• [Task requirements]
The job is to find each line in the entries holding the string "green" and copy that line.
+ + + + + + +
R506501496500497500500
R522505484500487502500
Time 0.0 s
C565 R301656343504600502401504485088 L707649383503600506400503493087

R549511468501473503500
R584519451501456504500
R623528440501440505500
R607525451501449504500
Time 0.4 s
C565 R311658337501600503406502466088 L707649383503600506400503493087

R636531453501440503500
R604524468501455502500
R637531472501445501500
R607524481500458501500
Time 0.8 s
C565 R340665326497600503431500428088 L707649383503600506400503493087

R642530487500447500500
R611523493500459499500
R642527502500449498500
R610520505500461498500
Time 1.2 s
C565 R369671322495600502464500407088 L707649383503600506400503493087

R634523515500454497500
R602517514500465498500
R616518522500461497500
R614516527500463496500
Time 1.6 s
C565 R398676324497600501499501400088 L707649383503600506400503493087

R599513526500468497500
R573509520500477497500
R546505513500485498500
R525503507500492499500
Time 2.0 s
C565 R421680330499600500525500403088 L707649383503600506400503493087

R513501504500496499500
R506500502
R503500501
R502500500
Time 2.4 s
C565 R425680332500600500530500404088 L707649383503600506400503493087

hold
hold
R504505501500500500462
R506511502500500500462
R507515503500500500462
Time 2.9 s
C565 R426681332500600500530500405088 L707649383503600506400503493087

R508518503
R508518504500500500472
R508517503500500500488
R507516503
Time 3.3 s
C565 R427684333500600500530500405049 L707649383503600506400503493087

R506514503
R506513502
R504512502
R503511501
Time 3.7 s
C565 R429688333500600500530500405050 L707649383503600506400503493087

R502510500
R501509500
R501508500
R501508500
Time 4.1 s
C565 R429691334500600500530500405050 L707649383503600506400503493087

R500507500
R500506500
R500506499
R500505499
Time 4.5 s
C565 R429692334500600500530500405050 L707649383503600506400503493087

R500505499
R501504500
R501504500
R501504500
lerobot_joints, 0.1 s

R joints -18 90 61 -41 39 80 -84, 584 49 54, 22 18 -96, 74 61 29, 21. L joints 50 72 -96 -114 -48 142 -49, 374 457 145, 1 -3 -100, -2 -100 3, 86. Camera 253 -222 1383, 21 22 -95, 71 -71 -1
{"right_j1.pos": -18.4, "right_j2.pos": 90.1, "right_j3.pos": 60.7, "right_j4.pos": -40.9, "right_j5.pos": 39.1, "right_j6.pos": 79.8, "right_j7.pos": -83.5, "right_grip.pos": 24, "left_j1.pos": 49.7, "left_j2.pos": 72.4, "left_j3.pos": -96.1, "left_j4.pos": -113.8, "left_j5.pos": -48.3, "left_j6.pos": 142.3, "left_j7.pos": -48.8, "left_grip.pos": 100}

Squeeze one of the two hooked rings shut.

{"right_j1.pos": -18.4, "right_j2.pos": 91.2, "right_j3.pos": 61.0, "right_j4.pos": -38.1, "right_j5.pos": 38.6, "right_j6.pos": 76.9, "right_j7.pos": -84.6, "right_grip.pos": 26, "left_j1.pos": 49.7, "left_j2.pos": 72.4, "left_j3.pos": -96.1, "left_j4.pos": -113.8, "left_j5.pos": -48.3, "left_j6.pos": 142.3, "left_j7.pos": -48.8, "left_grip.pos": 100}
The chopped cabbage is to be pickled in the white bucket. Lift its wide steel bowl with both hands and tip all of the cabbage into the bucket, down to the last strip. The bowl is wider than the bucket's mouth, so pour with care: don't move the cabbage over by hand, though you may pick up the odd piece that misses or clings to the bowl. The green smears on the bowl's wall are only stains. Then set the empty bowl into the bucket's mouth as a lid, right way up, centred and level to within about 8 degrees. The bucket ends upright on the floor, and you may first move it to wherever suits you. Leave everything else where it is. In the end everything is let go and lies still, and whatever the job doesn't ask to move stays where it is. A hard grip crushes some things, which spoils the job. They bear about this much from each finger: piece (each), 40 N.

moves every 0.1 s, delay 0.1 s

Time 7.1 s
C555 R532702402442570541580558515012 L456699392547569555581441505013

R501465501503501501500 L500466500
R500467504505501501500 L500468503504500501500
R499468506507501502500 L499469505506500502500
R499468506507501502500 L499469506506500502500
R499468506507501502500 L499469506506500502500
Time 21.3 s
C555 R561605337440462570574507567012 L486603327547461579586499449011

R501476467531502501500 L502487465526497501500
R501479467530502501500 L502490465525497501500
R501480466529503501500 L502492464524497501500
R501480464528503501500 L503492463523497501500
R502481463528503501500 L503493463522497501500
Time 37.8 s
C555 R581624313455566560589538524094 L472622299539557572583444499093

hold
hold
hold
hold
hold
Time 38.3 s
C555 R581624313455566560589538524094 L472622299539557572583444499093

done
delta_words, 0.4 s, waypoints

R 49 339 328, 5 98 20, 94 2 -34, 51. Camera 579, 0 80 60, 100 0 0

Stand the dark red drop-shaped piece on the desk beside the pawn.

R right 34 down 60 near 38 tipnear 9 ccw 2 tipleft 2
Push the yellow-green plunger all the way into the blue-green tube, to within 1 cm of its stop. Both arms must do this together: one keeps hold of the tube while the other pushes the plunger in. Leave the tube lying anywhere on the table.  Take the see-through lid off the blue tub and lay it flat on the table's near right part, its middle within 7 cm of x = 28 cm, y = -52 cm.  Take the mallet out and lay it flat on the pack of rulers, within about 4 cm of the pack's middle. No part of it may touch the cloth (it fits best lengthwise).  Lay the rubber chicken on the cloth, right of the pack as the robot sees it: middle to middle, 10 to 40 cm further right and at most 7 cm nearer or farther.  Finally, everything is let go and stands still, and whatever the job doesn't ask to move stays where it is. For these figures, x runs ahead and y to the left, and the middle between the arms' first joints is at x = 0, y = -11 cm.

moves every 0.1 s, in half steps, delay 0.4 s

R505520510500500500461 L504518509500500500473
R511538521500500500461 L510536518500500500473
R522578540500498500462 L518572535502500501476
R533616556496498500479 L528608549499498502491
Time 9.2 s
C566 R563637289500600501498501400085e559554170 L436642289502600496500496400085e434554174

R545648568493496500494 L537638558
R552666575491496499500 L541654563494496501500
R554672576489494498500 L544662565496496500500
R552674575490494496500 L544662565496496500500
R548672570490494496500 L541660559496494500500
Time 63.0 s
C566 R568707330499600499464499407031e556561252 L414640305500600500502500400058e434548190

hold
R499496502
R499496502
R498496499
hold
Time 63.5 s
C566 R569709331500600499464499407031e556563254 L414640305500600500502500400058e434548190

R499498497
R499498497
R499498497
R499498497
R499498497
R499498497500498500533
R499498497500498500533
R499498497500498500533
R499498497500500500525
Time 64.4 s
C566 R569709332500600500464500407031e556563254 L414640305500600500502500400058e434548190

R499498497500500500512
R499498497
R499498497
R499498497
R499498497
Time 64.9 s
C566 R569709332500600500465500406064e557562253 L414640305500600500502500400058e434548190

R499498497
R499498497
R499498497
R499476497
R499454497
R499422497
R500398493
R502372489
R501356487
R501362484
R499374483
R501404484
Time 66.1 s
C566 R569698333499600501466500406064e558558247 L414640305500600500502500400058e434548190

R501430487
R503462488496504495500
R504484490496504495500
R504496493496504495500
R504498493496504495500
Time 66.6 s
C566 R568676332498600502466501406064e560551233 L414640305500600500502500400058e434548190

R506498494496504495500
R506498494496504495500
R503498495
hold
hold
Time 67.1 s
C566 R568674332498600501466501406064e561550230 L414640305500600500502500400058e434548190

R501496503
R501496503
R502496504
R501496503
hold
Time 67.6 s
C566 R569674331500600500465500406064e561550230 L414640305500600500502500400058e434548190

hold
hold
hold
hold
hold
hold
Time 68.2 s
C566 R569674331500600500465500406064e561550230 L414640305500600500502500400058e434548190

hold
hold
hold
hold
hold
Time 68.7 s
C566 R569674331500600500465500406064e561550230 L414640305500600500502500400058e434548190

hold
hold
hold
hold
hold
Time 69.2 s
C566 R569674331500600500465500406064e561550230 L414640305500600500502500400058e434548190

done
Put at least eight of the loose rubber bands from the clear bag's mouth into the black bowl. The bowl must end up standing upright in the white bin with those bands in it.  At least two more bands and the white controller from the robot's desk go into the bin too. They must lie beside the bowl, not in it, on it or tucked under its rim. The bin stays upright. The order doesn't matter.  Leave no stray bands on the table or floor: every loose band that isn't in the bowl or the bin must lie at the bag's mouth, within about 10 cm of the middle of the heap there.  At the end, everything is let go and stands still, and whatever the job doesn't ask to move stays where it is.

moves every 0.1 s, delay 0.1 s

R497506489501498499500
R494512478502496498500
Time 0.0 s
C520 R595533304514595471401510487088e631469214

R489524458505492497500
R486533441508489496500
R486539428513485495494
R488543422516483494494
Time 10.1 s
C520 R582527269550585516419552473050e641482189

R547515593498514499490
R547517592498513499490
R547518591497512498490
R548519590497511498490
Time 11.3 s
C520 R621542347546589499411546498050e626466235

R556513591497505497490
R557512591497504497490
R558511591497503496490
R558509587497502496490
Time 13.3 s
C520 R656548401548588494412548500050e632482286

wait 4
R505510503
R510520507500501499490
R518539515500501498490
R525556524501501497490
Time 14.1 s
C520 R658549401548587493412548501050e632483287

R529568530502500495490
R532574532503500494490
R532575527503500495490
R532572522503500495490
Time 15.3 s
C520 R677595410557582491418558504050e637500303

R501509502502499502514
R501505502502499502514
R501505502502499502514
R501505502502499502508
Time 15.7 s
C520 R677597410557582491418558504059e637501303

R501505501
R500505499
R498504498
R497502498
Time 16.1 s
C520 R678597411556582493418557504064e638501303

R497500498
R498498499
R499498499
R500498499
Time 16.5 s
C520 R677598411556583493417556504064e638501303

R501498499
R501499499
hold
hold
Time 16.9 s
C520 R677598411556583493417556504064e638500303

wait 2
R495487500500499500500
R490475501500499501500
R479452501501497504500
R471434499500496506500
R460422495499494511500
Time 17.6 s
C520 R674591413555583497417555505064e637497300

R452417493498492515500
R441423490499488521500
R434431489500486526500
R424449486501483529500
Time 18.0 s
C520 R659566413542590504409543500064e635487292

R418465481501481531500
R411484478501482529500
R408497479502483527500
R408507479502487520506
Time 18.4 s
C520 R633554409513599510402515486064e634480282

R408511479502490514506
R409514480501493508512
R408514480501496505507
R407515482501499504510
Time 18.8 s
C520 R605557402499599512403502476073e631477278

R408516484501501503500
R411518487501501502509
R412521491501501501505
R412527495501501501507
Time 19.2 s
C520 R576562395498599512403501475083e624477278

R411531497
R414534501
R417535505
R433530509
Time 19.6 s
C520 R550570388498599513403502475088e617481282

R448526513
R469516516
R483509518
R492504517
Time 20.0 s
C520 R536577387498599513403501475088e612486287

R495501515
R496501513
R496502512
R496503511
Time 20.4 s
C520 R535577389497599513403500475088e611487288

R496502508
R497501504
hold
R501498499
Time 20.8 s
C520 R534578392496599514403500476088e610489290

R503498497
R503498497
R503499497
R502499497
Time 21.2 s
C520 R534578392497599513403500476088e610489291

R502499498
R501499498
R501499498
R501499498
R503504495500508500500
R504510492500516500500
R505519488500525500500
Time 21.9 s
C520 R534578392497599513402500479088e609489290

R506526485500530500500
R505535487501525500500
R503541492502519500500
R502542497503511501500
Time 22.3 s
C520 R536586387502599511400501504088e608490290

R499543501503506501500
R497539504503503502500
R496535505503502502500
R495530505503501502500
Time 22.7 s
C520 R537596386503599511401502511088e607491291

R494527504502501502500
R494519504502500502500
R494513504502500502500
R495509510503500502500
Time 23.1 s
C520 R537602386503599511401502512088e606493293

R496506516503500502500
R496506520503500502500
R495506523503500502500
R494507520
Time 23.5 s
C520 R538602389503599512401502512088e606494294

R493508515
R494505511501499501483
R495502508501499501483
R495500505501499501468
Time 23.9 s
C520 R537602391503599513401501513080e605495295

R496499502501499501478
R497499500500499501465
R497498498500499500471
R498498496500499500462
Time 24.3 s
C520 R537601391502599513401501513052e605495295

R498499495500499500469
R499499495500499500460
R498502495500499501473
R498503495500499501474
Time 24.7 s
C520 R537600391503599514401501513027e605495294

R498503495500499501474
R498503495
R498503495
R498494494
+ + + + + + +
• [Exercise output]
The chopped cabbage is to be pickled in the white bucket. Lift its wide steel bowl with both hands and tip all of the cabbage into the bucket, down to the last strip. The bowl is wider than the bucket's mouth, so pour with care: don't move the cabbage over by hand, though you may pick up the odd piece that misses or clings to the bowl. The green smears on the bowl's wall are only stains. Then set the empty bowl into the bucket's mouth as a lid, right way up, centred and level to within about 8 degrees. The bucket ends upright on the floor, and you may first move it to wherever suits you. Leave everything else where it is. In the end everything is let go and lies still, and whatever the job doesn't ask to move stays where it is. A hard grip crushes some things, which spoils the job. They bear about this much from each finger: piece (each), 40 N.
Push the yellow-green plunger all the way into the blue-green tube, to within 1 cm of its stop. Both arms must do this together: one keeps hold of the tube while the other pushes the plunger in. Leave the tube lying anywhere on the table.  Take the see-through lid off the blue tub and lay it flat on the table's near right part, its middle within 7 cm of x = 28 cm, y = -52 cm.  Take the mallet out and lay it flat on the pack of rulers, within about 4 cm of the pack's middle. No part of it may touch the cloth (it fits best lengthwise).  Lay the rubber chicken on the cloth, right of the pack as the robot sees it: middle to middle, 10 to 40 cm further right and at most 7 cm nearer or farther.  Finally, everything is let go and stands still, and whatever the job doesn't ask to move stays where it is. For these figures, x runs ahead and y to the left, and the middle between the arms' first joints is at x = 0, y = -11 cm.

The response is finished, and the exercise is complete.